DEATH of the DINOSAURS: A MAGAZINE ARTICLE REVIEW
DL Tolleson

There is a new school of thought concerning the extinction of prehistoric dinosaurs that disappeared from the Earth in the late Cretaceous period. The theory holds that a comet, asteroid or other large extraterritorial body collided with the Earth 65 million years ago and ended the 160 million-year-reign of the dinosaurs. The theory has attracted a wide acceptance as fact in the scientific community while becoming adversely unpopular with a number of scientists.

Further evidence found within layers of sediment in California have lead some scientists to believe they are dealing with molecules deposited by meteors.
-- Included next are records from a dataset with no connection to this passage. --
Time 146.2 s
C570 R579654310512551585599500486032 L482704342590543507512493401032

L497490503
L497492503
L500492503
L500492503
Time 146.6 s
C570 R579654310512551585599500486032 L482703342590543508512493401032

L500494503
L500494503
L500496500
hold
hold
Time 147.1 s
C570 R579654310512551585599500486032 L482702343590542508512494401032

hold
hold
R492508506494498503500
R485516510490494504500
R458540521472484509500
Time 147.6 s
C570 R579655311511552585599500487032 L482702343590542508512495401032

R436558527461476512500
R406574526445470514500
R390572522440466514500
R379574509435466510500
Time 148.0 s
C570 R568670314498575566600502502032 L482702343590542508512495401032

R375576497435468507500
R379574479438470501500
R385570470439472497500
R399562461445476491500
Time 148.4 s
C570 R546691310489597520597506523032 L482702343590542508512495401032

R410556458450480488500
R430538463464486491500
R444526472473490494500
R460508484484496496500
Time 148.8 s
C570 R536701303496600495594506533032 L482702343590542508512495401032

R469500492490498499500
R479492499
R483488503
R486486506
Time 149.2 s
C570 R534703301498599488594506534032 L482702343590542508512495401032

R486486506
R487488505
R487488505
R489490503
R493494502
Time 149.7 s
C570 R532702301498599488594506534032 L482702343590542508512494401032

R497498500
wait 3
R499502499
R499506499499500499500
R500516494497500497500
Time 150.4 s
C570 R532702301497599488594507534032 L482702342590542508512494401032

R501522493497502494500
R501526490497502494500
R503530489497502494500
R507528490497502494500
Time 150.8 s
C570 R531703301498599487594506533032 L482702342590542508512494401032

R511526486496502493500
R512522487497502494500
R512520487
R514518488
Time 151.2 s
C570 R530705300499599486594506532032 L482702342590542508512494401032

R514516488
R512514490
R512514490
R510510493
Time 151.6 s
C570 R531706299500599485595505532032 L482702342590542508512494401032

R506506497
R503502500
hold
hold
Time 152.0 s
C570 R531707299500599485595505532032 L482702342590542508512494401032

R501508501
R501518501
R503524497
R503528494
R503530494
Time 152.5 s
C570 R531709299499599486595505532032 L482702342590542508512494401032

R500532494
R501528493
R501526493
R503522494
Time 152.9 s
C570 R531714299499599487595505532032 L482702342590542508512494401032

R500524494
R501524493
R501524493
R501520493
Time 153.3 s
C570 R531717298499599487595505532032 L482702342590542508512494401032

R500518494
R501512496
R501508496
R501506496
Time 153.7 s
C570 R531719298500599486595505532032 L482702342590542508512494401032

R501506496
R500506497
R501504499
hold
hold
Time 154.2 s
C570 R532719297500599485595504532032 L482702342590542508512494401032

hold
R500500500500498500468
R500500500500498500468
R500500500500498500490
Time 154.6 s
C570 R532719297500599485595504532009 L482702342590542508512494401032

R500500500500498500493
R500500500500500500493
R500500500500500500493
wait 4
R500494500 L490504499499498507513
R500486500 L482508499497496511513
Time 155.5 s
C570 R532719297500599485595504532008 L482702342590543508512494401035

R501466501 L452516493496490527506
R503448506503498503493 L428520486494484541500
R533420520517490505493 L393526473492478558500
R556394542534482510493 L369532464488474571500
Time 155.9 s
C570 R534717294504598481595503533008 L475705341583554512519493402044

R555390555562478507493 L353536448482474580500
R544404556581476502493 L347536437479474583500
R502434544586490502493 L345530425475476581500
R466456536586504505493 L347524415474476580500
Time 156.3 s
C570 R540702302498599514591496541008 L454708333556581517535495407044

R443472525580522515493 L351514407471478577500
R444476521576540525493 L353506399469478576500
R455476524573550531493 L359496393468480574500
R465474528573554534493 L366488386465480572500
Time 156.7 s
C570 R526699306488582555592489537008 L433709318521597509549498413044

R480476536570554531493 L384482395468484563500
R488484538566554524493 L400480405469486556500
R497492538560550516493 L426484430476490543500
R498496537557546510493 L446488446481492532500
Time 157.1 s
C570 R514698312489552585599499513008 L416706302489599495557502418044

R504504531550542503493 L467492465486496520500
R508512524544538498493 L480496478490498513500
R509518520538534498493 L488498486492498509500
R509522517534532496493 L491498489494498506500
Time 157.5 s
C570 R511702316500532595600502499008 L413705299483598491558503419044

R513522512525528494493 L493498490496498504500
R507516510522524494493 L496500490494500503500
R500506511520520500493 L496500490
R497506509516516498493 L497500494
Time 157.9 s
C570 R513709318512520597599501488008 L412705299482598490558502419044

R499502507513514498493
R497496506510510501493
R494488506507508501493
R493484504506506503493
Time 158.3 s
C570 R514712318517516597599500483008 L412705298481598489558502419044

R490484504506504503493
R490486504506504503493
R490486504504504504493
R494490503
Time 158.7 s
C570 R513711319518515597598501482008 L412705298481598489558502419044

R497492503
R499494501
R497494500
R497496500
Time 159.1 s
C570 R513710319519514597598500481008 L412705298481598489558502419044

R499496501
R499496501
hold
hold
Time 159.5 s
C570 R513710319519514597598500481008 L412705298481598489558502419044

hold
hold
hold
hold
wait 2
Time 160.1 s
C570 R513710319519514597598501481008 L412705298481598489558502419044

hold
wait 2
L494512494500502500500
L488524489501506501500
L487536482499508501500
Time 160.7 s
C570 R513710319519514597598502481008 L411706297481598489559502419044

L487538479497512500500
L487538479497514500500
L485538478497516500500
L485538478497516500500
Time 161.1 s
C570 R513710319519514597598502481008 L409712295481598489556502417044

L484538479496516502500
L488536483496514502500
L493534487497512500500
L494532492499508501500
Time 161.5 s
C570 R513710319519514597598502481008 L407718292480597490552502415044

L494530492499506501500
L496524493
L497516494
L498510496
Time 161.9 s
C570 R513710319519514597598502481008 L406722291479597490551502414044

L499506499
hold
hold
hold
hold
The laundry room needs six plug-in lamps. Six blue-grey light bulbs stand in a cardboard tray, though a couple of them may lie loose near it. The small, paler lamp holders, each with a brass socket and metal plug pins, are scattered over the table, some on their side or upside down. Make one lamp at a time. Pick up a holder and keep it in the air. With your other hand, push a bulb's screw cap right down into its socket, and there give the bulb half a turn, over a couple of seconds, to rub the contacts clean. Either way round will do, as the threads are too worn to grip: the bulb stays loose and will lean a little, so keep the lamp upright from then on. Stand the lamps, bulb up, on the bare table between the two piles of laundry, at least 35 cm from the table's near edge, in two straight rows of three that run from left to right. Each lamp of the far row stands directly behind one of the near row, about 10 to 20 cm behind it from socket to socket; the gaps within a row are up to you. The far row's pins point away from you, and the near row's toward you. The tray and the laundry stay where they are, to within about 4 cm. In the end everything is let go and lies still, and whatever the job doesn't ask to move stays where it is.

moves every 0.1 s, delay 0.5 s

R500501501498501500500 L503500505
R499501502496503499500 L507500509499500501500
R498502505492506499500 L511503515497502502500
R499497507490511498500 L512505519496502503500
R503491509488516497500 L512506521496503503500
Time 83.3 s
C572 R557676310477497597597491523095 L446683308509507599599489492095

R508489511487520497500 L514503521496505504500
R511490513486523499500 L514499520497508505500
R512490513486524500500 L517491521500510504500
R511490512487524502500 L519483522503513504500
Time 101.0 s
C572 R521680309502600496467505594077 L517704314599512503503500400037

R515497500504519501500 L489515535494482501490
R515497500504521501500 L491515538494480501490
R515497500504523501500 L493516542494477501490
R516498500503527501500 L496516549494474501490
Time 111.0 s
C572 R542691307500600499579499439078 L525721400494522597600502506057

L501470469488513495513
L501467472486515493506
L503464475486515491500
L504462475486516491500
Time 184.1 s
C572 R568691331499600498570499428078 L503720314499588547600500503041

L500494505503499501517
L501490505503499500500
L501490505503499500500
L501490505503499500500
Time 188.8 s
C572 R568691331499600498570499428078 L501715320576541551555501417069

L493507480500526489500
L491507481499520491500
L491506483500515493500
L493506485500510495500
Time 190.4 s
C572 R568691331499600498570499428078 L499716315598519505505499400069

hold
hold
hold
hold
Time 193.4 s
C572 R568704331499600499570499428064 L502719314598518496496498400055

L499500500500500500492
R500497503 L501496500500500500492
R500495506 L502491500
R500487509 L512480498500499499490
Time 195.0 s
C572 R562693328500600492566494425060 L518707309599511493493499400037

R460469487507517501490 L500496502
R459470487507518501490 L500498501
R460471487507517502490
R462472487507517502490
In 1980 Luis Alvarez published a theory that stated a massive impact occurred at the end of the Cretaceous period. The theory was based on an element called Iridium, which was found with dinosaur’s fossils. Virtually non-existent in the Earth’s crust, Iridium is 10,000 times more likely to be present in extraterrestrial rocks. Finding Iridium in clays of the same age located in two separate areas of the world caused the Alvarez team to propose that the element had come from an extraterrestrial body striking the Earth. The impact, they proposed, created so much dust in the atmosphere that sunlight was blocked and prevented photosynthesis. Their conclusions set forth a revised theory of evolution.

There are scientists who completely agree with the theory and also suggest that mass extinctions occur approximately every 26 million years. Critics argue there aren’t facts to support repeated mass extinction events and that such schools of thought are not grounded is scientific evidence.

Work Cited

• Rensberger, Boyce. ‘Death of Dinosaurs: The True Story,’ Science Digest, May 1986, pps. 77—89.